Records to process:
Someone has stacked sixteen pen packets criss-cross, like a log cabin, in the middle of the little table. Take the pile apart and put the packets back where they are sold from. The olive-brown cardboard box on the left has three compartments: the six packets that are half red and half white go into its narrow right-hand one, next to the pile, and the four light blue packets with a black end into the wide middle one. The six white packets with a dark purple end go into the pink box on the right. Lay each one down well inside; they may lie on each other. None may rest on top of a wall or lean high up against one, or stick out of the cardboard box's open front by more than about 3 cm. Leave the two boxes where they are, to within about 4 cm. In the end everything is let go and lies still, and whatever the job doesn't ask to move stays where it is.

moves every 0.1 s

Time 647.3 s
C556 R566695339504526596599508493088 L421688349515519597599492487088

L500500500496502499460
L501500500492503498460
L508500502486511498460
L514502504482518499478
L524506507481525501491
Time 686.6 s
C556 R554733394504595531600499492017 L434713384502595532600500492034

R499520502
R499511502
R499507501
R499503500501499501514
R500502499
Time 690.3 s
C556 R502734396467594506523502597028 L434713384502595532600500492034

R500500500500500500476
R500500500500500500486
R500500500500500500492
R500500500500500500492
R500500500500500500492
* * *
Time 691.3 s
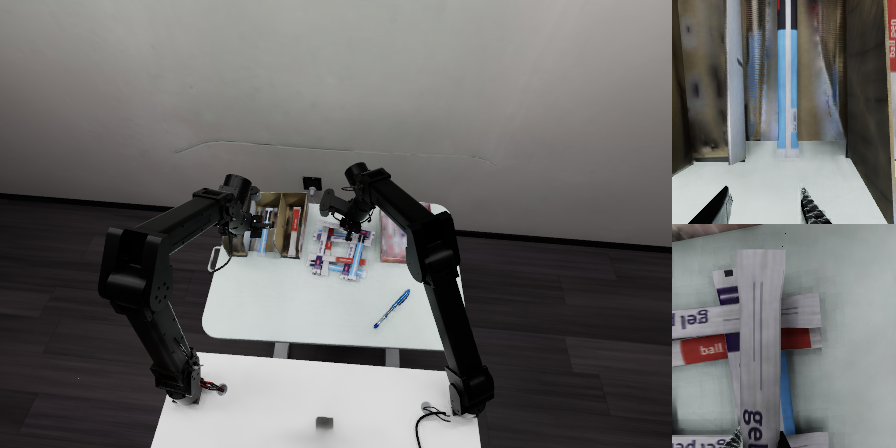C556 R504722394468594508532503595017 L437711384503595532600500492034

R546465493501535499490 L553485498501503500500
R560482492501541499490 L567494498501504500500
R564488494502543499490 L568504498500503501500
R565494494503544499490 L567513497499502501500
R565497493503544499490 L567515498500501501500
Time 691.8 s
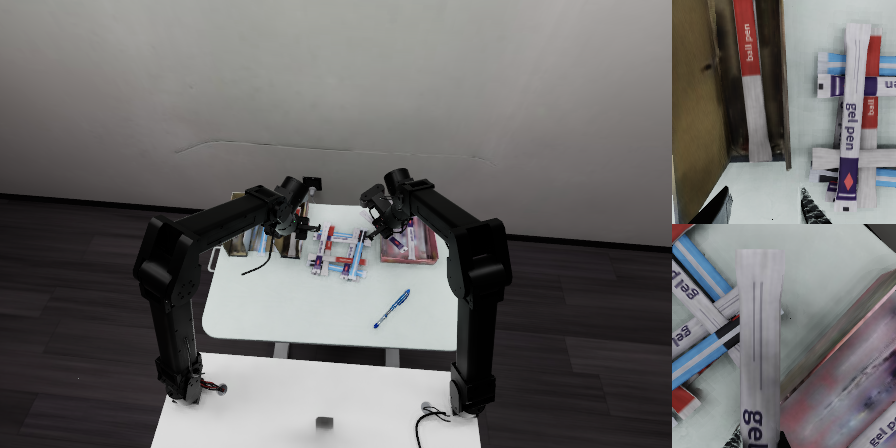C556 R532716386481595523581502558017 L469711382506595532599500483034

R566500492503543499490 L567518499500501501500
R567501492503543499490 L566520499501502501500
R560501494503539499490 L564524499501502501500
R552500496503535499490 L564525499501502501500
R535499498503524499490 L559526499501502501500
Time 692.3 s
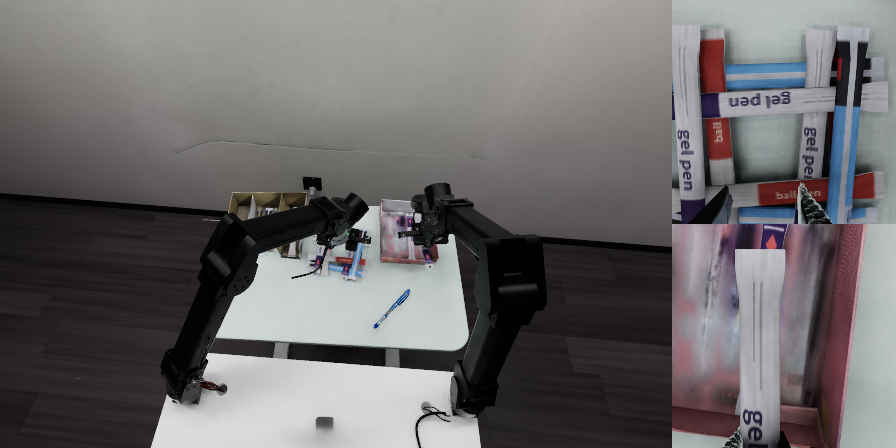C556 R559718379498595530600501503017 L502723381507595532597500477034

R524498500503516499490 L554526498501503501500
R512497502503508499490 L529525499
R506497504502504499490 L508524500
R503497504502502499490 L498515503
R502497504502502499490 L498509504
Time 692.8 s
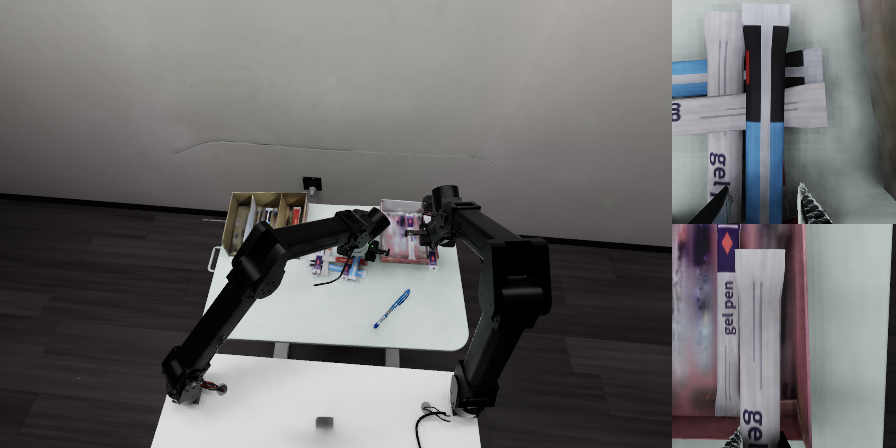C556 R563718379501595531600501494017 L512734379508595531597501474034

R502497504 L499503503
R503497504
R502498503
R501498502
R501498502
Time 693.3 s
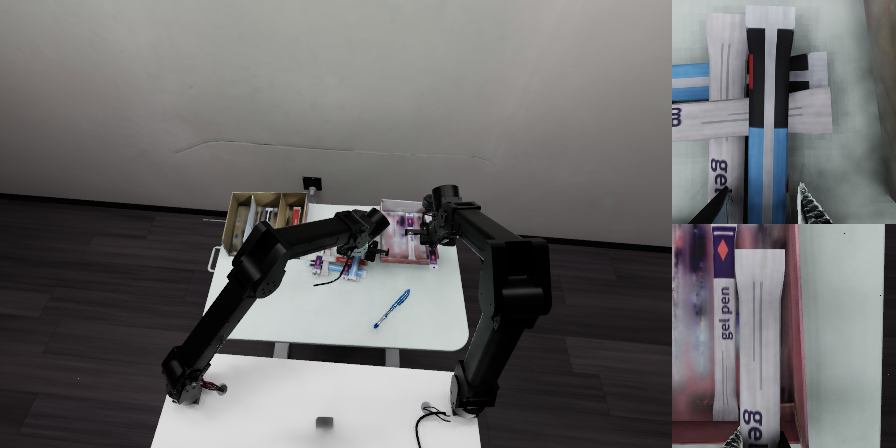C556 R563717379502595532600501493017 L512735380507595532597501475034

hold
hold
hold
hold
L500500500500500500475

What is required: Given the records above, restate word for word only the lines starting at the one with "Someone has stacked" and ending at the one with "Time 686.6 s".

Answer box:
Someone has stacked sixteen pen packets criss-cross, like a log cabin, in the middle of the little table. Take the pile apart and put the packets back where they are sold from. The olive-brown cardboard box on the left has three compartments: the six packets that are half red and half white go into its narrow right-hand one, next to the pile, and the four light blue packets with a black end into the wide middle one. The six white packets with a dark purple end go into the pink box on the right. Lay each one down well inside; they may lie on each other. None may rest on top of a wall or lean high up against one, or stick out of the cardboard box's open front by more than about 3 cm. Leave the two boxes where they are, to within about 4 cm. In the end everything is let go and lies still, and whatever the job doesn't ask to move stays where it is.

moves every 0.1 s

Time 647.3 s
C556 R566695339504526596599508493088 L421688349515519597599492487088

L500500500496502499460
L501500500492503498460
L508500502486511498460
L514502504482518499478
L524506507481525501491
Time 686.6 s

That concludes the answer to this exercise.